According to the present invention, a cleaning method using a high boiling point hydrocarbon such as NMP or the one obtained by adding water to the cleaning solution is used to preheat the strip-shaped or linear metal body by using the cleaning solution at a high temperature. By combining the mechanical stirring action or the electrolytic action, and dividing the washing tank into series, the washing time can be shortened and the cleanliness can be improved. It has the following advantages and is extremely useful in industry. 1. The cleaning ability is comparable to that of the conventional alkaline electrolytic treatment, and it is possible to prevent the deterioration of the plating quality due to the adsorption of silicon, which has been a difficulty in the conventional method. 2. The cleaning liquid can be regenerated by vacuum distillation and reused, and wastewater treatment is not required, so the operating cost can be greatly reduced. 3. The toxicity of the cleaning solution is low, and the impact on the working environment is low. 4. The flash point is high and there is little danger of fire. 5. There is no danger of ozone layer depletion.
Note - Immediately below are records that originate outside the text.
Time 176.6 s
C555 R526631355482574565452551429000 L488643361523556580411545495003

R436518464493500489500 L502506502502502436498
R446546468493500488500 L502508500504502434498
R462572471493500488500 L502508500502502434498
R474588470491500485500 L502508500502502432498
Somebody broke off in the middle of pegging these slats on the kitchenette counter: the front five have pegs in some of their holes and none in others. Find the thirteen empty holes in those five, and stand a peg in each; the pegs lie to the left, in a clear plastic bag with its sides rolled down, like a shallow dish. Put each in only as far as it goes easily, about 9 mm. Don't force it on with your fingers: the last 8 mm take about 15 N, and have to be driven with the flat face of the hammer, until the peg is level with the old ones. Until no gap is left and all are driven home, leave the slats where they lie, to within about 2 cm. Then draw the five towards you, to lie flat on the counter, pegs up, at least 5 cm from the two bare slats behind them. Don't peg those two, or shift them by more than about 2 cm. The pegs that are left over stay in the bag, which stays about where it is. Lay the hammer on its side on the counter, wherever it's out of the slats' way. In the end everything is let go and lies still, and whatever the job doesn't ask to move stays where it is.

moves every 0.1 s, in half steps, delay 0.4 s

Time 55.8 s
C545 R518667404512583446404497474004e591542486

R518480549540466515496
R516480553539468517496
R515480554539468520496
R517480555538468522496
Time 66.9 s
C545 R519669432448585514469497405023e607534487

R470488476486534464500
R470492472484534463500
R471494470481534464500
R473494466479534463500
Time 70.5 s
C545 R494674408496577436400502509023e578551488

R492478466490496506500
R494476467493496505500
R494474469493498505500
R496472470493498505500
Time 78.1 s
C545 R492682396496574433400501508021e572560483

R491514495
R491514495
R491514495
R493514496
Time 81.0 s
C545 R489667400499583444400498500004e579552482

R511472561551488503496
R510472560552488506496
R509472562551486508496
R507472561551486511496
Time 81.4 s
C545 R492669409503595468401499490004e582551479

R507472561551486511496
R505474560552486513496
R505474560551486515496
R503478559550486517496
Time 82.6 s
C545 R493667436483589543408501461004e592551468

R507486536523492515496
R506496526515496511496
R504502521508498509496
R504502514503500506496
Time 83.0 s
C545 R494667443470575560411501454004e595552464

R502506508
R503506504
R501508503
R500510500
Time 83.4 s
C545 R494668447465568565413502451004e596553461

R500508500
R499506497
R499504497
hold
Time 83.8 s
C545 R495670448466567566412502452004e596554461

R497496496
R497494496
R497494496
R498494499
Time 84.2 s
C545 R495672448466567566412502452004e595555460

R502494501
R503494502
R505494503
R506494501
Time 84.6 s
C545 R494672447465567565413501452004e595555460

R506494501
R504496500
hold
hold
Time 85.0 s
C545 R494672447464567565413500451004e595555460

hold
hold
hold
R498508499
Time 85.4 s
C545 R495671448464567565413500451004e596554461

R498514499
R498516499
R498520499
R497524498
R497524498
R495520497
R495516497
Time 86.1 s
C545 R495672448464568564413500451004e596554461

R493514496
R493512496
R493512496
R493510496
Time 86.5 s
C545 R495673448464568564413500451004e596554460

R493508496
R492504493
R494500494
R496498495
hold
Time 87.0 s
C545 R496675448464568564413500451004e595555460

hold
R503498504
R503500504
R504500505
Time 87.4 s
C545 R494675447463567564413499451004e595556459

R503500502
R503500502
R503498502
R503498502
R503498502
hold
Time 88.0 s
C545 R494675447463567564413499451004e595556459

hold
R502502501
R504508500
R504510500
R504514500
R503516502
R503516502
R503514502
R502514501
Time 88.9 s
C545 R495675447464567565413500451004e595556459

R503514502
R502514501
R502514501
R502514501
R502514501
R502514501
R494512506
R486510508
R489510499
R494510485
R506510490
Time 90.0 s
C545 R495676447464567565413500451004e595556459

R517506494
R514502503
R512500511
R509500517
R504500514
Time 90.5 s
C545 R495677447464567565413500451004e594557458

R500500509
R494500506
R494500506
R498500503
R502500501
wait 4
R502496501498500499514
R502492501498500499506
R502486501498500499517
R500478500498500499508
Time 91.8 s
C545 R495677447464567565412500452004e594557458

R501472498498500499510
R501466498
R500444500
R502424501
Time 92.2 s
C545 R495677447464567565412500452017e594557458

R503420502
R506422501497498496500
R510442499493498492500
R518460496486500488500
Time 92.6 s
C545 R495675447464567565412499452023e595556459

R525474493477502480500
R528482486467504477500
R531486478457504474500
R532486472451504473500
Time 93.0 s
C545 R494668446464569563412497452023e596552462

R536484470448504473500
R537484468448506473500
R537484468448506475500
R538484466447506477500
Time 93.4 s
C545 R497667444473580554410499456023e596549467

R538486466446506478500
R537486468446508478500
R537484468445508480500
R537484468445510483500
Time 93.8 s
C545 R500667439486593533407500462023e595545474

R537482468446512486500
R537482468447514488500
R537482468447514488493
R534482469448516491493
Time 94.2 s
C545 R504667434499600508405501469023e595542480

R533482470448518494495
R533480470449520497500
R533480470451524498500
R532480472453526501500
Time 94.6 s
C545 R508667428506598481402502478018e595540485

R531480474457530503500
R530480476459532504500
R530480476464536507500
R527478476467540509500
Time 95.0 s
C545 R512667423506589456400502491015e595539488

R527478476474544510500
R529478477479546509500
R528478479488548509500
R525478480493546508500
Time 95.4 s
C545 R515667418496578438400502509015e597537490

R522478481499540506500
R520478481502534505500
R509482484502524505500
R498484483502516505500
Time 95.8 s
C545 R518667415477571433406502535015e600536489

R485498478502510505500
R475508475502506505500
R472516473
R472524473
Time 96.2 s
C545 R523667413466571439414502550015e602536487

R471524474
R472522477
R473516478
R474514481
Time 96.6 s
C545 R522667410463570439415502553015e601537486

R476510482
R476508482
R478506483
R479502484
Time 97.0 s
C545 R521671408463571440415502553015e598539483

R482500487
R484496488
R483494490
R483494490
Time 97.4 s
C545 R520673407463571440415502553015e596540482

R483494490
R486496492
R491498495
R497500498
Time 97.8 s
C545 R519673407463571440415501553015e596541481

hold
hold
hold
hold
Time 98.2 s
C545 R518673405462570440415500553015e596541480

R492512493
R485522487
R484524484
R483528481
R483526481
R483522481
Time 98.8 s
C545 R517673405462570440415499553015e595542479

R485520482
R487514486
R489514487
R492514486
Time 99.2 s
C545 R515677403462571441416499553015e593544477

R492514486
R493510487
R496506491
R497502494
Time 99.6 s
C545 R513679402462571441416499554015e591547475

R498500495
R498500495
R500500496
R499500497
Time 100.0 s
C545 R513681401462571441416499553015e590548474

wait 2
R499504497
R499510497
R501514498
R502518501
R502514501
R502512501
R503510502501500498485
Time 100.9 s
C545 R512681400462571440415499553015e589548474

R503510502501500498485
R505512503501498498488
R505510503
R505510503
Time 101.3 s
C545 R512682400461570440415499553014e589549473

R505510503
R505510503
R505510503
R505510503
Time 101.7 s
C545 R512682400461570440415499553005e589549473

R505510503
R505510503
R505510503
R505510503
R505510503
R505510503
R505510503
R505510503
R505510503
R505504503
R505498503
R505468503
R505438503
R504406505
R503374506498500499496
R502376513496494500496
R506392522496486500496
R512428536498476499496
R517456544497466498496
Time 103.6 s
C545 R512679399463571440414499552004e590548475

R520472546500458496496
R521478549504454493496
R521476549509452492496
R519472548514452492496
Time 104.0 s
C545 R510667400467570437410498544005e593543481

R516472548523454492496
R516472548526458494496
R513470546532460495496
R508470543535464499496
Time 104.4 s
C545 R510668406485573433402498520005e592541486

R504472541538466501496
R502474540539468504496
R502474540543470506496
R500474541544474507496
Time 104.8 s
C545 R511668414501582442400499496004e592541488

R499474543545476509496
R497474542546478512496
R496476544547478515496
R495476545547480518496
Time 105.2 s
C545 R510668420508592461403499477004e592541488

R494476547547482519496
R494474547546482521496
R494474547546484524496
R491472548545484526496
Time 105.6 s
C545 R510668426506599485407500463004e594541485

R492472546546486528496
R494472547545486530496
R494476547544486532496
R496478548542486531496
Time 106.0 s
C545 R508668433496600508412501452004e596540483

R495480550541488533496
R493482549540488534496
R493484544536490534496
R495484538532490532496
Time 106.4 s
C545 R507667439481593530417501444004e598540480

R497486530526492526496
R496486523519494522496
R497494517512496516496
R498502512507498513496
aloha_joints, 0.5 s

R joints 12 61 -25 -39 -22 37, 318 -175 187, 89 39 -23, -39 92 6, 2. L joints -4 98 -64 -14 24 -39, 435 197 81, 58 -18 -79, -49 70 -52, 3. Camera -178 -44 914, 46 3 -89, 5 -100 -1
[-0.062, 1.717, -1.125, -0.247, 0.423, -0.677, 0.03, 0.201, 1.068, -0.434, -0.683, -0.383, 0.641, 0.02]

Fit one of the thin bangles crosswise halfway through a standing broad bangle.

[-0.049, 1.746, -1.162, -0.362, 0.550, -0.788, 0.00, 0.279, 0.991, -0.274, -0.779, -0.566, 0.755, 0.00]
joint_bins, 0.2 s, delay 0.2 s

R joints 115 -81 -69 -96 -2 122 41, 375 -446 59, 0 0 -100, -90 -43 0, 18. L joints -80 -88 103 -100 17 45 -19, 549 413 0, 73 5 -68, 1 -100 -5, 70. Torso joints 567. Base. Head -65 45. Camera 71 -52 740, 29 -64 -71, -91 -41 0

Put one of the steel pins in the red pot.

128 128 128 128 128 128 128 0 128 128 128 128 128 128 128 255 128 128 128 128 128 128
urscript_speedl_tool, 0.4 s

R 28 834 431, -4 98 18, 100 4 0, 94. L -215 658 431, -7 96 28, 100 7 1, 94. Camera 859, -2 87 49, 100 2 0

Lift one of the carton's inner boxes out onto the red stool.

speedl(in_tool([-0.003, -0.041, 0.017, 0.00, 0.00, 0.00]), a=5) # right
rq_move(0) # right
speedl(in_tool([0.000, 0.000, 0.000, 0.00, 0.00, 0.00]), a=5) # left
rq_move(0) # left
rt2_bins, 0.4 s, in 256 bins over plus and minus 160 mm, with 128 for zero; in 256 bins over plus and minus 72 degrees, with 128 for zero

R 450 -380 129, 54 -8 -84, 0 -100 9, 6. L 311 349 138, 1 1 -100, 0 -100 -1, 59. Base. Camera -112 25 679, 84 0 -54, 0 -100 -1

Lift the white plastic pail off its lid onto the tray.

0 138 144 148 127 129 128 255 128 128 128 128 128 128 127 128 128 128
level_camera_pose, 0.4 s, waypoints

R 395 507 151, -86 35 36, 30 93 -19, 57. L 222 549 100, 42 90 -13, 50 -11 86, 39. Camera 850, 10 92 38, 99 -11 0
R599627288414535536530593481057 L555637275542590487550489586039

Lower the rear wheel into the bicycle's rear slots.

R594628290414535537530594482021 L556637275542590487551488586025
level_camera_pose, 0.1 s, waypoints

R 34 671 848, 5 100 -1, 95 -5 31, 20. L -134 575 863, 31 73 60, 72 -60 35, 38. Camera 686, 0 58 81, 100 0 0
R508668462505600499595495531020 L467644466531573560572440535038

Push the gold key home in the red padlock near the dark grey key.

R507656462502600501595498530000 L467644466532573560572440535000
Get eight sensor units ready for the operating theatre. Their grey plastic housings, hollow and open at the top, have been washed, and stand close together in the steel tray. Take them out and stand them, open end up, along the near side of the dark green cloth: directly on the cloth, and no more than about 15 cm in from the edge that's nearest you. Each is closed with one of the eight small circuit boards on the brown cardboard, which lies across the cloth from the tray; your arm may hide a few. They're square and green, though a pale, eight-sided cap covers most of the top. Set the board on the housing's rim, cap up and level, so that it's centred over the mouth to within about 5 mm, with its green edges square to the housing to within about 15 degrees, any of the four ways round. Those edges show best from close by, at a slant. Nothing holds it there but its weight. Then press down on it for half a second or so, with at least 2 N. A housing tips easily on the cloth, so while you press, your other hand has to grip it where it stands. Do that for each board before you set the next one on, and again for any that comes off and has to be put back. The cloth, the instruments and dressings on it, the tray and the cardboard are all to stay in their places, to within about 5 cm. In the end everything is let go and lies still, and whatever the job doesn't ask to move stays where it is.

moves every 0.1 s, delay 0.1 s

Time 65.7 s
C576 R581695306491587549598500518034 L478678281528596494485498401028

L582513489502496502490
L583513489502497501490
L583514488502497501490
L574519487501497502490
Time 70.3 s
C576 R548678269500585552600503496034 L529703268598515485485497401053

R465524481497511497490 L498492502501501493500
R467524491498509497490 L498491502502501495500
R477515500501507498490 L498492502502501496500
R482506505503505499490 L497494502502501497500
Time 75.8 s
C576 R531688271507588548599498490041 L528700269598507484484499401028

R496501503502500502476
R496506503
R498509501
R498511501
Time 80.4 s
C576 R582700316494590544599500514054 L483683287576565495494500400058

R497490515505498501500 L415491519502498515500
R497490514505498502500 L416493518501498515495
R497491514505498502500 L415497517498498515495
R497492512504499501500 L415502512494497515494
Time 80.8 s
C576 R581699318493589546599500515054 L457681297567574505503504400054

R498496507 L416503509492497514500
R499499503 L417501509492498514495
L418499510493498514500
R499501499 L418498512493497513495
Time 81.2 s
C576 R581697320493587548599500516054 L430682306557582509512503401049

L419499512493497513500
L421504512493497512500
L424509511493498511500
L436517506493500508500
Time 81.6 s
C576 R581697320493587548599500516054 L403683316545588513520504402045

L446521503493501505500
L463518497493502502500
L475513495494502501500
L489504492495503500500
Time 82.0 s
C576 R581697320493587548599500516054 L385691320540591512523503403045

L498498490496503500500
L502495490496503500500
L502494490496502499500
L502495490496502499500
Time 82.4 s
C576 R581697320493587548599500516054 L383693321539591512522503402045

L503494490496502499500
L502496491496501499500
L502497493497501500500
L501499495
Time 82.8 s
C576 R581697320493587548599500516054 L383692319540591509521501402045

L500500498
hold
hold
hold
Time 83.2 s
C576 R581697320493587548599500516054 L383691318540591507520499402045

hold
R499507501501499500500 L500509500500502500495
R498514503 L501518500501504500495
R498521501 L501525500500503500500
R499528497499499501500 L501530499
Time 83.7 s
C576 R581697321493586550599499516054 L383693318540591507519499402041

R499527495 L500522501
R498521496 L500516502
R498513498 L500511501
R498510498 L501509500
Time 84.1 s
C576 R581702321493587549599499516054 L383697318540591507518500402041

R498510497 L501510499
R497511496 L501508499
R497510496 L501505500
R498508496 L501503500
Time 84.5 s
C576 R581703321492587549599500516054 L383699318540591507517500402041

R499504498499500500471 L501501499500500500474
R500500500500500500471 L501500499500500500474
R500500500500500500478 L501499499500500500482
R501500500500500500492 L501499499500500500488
[Brief description of drawings]

FIG. 1 is a flow sheet of a spray-type continuous cleaning apparatus showing an outline of the flow of a continuous cleaning method according to the present invention by a spray method.

[Explanation of symbols]

1 strip-shaped metal body 2 1st washing tower 3 2nd washing tower 4 spray nozzle 5 washing liquid storage tank 6 vacuum drying zone 7 vacuum pump 8 sludge separation tank 9 sludge 10 evaporation can 11 blow liquid 12 condenser 13 receiver 14 vacuum pump 15 regenerated cleaning liquid Storage tank 16 Replenisher

FIG. 2 is a flow sheet of a continuous cleaning apparatus of an electrolytic system, showing a flow outline of a continuous cleaning method of the present invention which is of an electrolytic system.

[Explanation of symbols]

1 strip metal body 2 residual heat zone 3 1st washing tank 4 2nd washing tank 5 3rd washing tank 6 electrode 7 vacuum drying zone 8 vacuum pump 9 sludge separation tank 10 sludge 11 evaporating can 12 blow liquid 13 condenser 14 receiver 15 vacuum Pump 16 Regeneration cleaning liquid storage tank 17 Replenishing liquid

─────────────────────────────────────────────────── ─── Continuation of the front page (51) Int.Cl. ⁶ Identification number Reference number within the agency FI technical display location C25D 5/34 // C23C 22/78 (72) Inventor Takeo Fukushima 2-5 Marunouchi, Chiyoda-ku, Tokyo No. 1 Mitsubishi Heavy Industries Co. Ltd. (72) Inventor Shigeo Itano 2-5-1 Marunouchi, Chiyoda-ku, Tokyo Mitsubishi Heavy Industries Ltd. (72) Inventor Nobuhiro Shibatomi 2-5-1 Marunouchi, Chiyoda-ku, Tokyo Mitsubishi Heavy Industries Stock Company

Claims (2)

[Claims] 1. A continuous cleaning method in a metal working process, comprising: 1. A step of washing using a high-boiling point hydrocarbon as a washing liquid, and removing the high-boiling point hydrocarbon and the like remaining on the surface of the object to be washed by vacuum drying after washing. A continuous cleaning method using high-boiling hydrocarbons, which comprises a step of recovering the high-boiling hydrocarbons by vacuum distillation of the used cleaning liquid, and recycling the high-boiling hydrocarbons. 2. A continuous cleaning method in a metal working process, comprising: Using high boiling hydrocarbons with water added as a cleaning liquid, electrolytic cleaning is performed using multiple tanks by the indirect energization method, and after cleaning, the high boiling hydrocarbons remaining on the surface of the object to be cleaned are dried by vacuum drying. Step of removing 2. A continuous cleaning method using high-boiling hydrocarbons, which comprises a step of recovering the high-boiling hydrocarbons by vacuum distillation of the used cleaning liquid, and recycling the high-boiling hydrocarbons.